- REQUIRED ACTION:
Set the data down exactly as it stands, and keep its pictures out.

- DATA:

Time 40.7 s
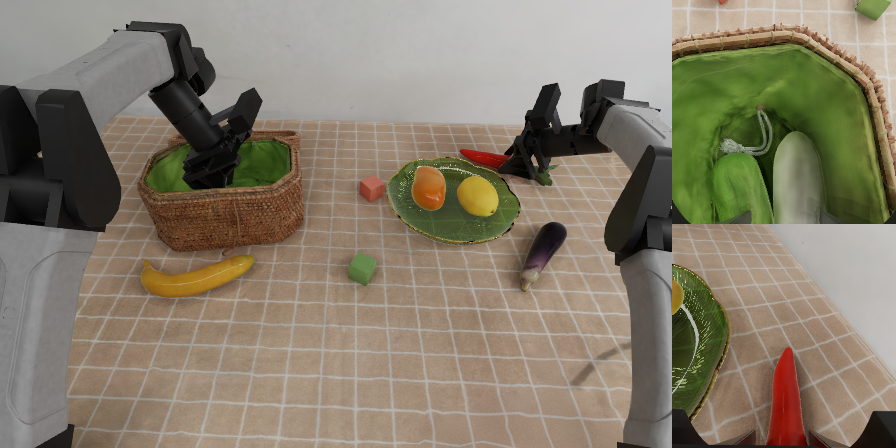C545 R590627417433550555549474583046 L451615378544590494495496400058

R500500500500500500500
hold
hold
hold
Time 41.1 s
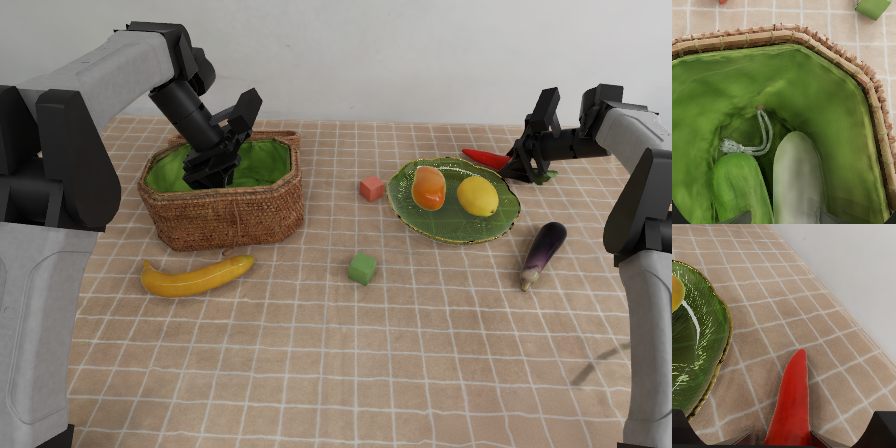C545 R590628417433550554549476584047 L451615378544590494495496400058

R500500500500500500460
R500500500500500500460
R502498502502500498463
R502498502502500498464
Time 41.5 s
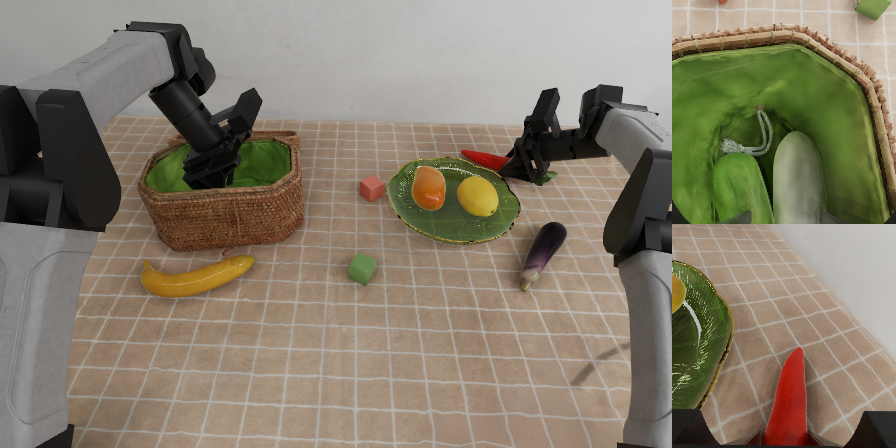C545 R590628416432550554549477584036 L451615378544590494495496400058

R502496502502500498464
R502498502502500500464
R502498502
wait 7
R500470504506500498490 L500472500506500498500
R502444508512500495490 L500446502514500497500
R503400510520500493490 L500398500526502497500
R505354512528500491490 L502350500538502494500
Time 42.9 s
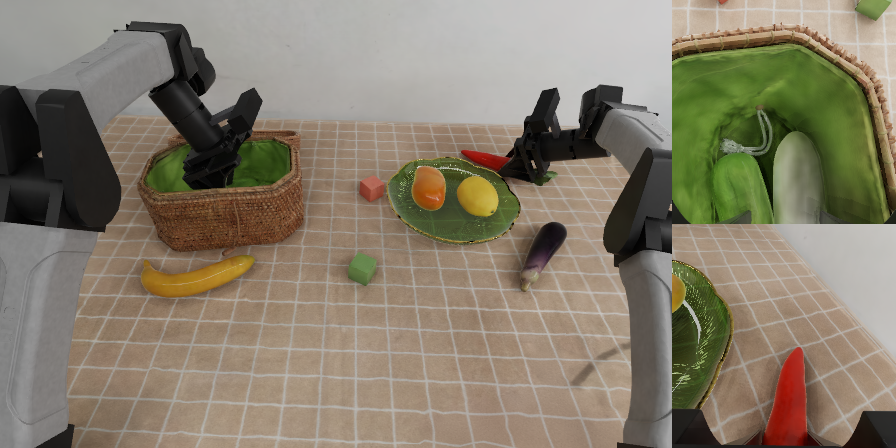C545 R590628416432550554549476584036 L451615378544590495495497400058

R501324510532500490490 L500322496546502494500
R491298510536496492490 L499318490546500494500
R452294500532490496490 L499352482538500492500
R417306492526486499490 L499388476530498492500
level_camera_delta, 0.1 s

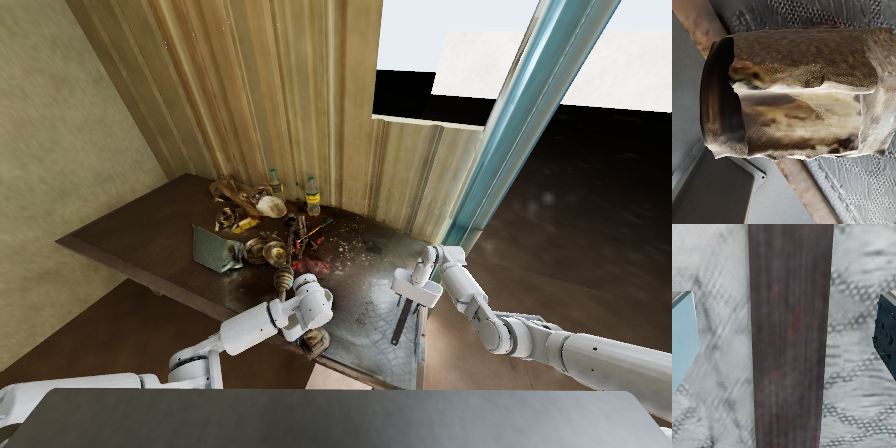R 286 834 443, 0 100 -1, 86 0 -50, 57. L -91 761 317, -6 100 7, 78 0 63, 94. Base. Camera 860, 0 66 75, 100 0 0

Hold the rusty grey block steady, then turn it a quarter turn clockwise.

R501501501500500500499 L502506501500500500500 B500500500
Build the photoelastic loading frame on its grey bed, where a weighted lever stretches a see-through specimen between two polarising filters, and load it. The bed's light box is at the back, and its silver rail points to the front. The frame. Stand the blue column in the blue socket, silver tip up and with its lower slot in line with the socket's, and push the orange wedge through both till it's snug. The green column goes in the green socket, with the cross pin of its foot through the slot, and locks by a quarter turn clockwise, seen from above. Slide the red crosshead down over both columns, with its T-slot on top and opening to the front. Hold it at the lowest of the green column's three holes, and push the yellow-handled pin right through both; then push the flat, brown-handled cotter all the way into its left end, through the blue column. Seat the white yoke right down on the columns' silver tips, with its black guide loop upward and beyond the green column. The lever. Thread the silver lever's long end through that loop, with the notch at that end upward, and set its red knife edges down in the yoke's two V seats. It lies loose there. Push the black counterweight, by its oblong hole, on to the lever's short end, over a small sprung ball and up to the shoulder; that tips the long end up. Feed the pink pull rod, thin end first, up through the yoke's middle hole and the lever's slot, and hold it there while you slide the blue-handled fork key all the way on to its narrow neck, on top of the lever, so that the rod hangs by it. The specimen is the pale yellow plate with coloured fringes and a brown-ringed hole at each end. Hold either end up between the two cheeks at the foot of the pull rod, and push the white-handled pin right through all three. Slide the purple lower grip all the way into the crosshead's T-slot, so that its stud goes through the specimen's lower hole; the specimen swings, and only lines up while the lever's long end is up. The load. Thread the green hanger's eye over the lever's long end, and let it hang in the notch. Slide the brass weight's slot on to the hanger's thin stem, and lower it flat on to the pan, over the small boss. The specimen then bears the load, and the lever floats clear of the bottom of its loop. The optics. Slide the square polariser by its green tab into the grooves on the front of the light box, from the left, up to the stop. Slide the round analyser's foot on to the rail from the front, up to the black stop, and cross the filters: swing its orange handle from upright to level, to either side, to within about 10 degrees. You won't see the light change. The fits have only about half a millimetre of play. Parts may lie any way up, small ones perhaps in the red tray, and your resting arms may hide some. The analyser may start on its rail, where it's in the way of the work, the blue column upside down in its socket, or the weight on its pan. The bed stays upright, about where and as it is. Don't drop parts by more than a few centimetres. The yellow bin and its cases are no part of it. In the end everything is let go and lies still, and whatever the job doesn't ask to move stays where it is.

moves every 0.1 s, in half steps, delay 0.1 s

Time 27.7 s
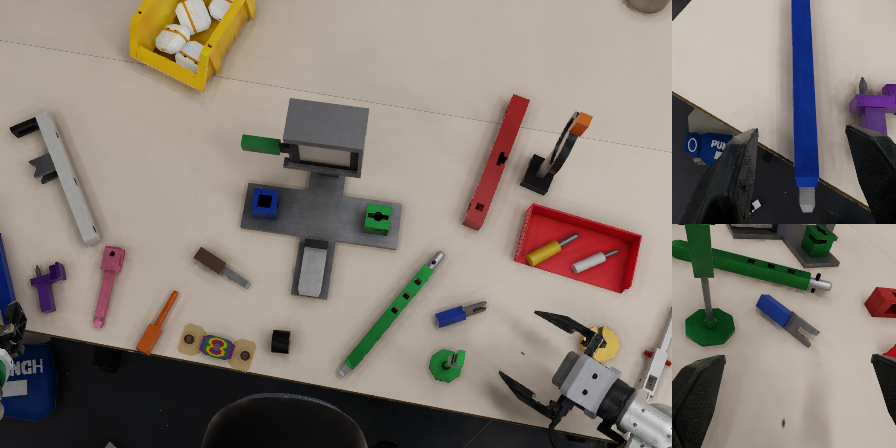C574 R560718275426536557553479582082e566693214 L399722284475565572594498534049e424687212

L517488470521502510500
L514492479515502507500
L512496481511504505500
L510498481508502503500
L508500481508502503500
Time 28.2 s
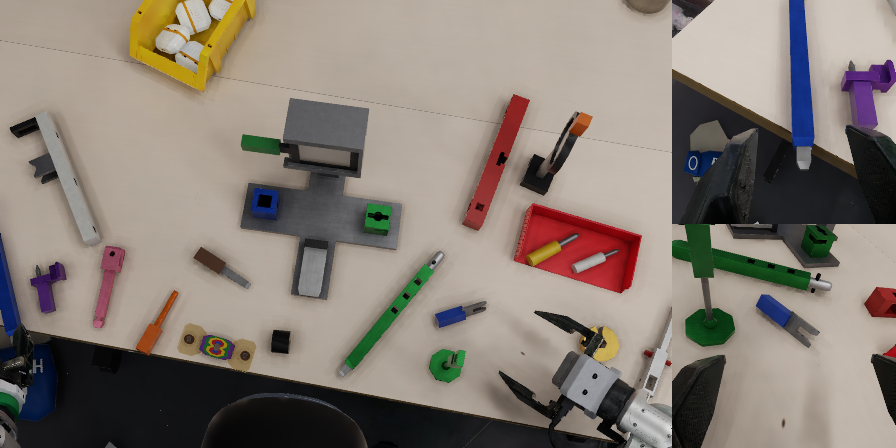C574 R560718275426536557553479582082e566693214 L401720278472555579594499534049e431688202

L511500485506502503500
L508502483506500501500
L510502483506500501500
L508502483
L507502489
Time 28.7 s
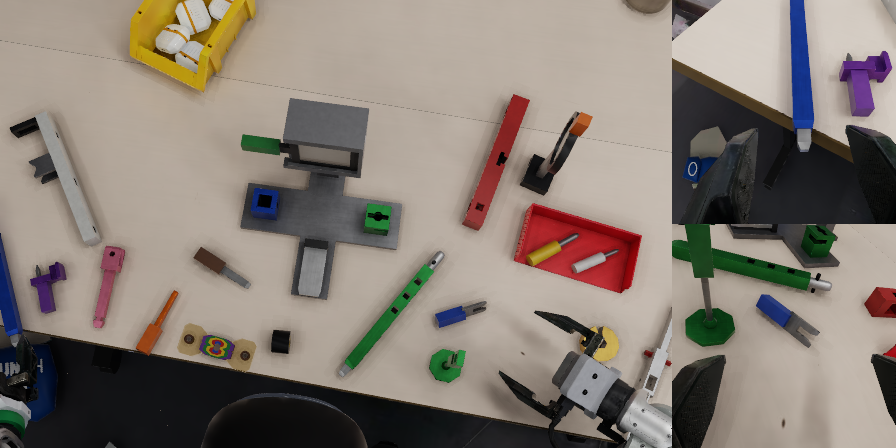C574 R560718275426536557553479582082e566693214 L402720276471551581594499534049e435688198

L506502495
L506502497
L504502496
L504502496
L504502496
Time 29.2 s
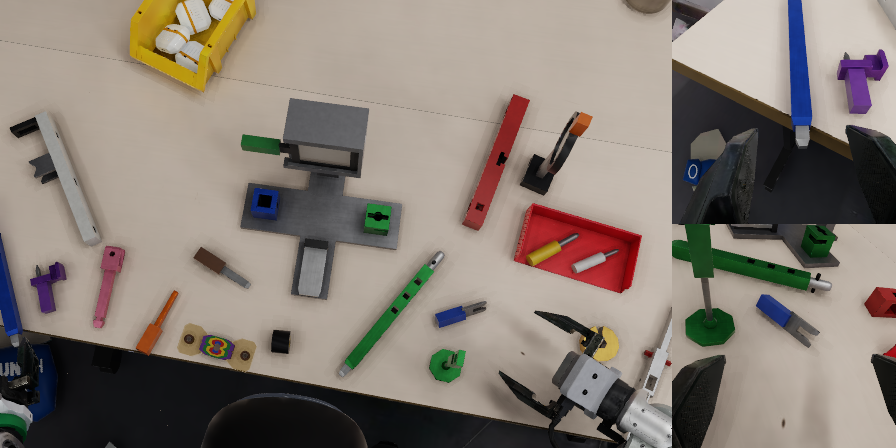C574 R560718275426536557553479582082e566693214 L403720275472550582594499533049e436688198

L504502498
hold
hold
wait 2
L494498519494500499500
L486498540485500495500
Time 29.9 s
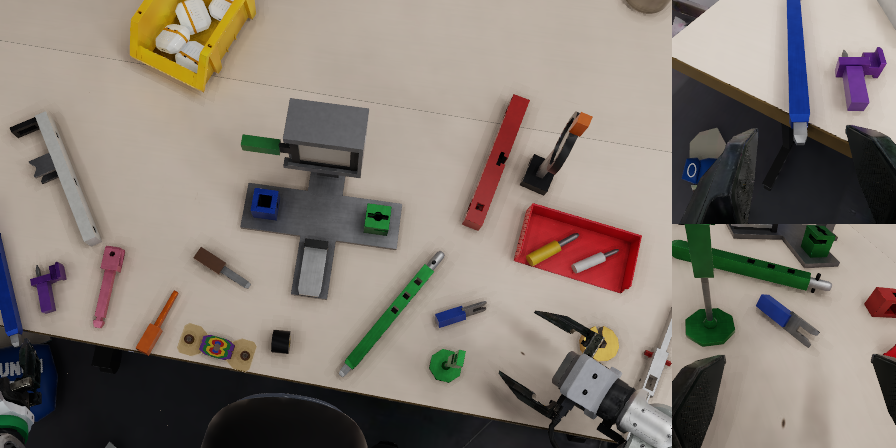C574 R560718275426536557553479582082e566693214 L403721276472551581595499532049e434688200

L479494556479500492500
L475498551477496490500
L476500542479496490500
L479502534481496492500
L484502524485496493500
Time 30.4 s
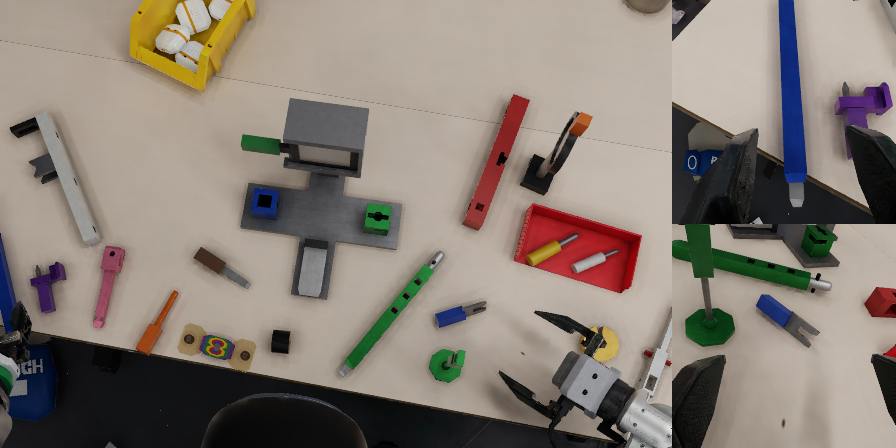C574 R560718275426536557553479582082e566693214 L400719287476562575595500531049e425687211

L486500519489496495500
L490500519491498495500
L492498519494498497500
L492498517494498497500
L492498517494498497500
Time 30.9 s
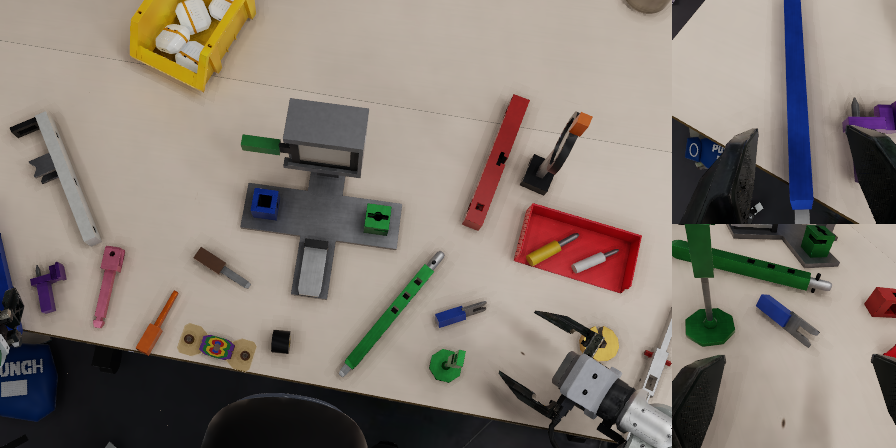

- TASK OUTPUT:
Time 40.7 s
C545 R590627417433550555549474583046 L451615378544590494495496400058

R500500500500500500500
hold
hold
hold
Time 41.1 s
C545 R590628417433550554549476584047 L451615378544590494495496400058

R500500500500500500460
R500500500500500500460
R502498502502500498463
R502498502502500498464
Time 41.5 s
C545 R590628416432550554549477584036 L451615378544590494495496400058

R502496502502500498464
R502498502502500500464
R502498502
wait 7
R500470504506500498490 L500472500506500498500
R502444508512500495490 L500446502514500497500
R503400510520500493490 L500398500526502497500
R505354512528500491490 L502350500538502494500
Time 42.9 s
C545 R590628416432550554549476584036 L451615378544590495495497400058

R501324510532500490490 L500322496546502494500
R491298510536496492490 L499318490546500494500
R452294500532490496490 L499352482538500492500
R417306492526486499490 L499388476530498492500
level_camera_delta, 0.1 s

R 286 834 443, 0 100 -1, 86 0 -50, 57. L -91 761 317, -6 100 7, 78 0 63, 94. Base. Camera 860, 0 66 75, 100 0 0

Hold the rusty grey block steady, then turn it a quarter turn clockwise.

R501501501500500500499 L502506501500500500500 B500500500
Build the photoelastic loading frame on its grey bed, where a weighted lever stretches a see-through specimen between two polarising filters, and load it. The bed's light box is at the back, and its silver rail points to the front. The frame. Stand the blue column in the blue socket, silver tip up and with its lower slot in line with the socket's, and push the orange wedge through both till it's snug. The green column goes in the green socket, with the cross pin of its foot through the slot, and locks by a quarter turn clockwise, seen from above. Slide the red crosshead down over both columns, with its T-slot on top and opening to the front. Hold it at the lowest of the green column's three holes, and push the yellow-handled pin right through both; then push the flat, brown-handled cotter all the way into its left end, through the blue column. Seat the white yoke right down on the columns' silver tips, with its black guide loop upward and beyond the green column. The lever. Thread the silver lever's long end through that loop, with the notch at that end upward, and set its red knife edges down in the yoke's two V seats. It lies loose there. Push the black counterweight, by its oblong hole, on to the lever's short end, over a small sprung ball and up to the shoulder; that tips the long end up. Feed the pink pull rod, thin end first, up through the yoke's middle hole and the lever's slot, and hold it there while you slide the blue-handled fork key all the way on to its narrow neck, on top of the lever, so that the rod hangs by it. The specimen is the pale yellow plate with coloured fringes and a brown-ringed hole at each end. Hold either end up between the two cheeks at the foot of the pull rod, and push the white-handled pin right through all three. Slide the purple lower grip all the way into the crosshead's T-slot, so that its stud goes through the specimen's lower hole; the specimen swings, and only lines up while the lever's long end is up. The load. Thread the green hanger's eye over the lever's long end, and let it hang in the notch. Slide the brass weight's slot on to the hanger's thin stem, and lower it flat on to the pan, over the small boss. The specimen then bears the load, and the lever floats clear of the bottom of its loop. The optics. Slide the square polariser by its green tab into the grooves on the front of the light box, from the left, up to the stop. Slide the round analyser's foot on to the rail from the front, up to the black stop, and cross the filters: swing its orange handle from upright to level, to either side, to within about 10 degrees. You won't see the light change. The fits have only about half a millimetre of play. Parts may lie any way up, small ones perhaps in the red tray, and your resting arms may hide some. The analyser may start on its rail, where it's in the way of the work, the blue column upside down in its socket, or the weight on its pan. The bed stays upright, about where and as it is. Don't drop parts by more than a few centimetres. The yellow bin and its cases are no part of it. In the end everything is let go and lies still, and whatever the job doesn't ask to move stays where it is.

moves every 0.1 s, in half steps, delay 0.1 s

Time 27.7 s
C574 R560718275426536557553479582082e566693214 L399722284475565572594498534049e424687212

L517488470521502510500
L514492479515502507500
L512496481511504505500
L510498481508502503500
L508500481508502503500
Time 28.2 s
C574 R560718275426536557553479582082e566693214 L401720278472555579594499534049e431688202

L511500485506502503500
L508502483506500501500
L510502483506500501500
L508502483
L507502489
Time 28.7 s
C574 R560718275426536557553479582082e566693214 L402720276471551581594499534049e435688198

L506502495
L506502497
L504502496
L504502496
L504502496
Time 29.2 s
C574 R560718275426536557553479582082e566693214 L403720275472550582594499533049e436688198

L504502498
hold
hold
wait 2
L494498519494500499500
L486498540485500495500
Time 29.9 s
C574 R560718275426536557553479582082e566693214 L403721276472551581595499532049e434688200

L479494556479500492500
L475498551477496490500
L476500542479496490500
L479502534481496492500
L484502524485496493500
Time 30.4 s
C574 R560718275426536557553479582082e566693214 L400719287476562575595500531049e425687211

L486500519489496495500
L490500519491498495500
L492498519494498497500
L492498517494498497500
L492498517494498497500
Time 30.9 s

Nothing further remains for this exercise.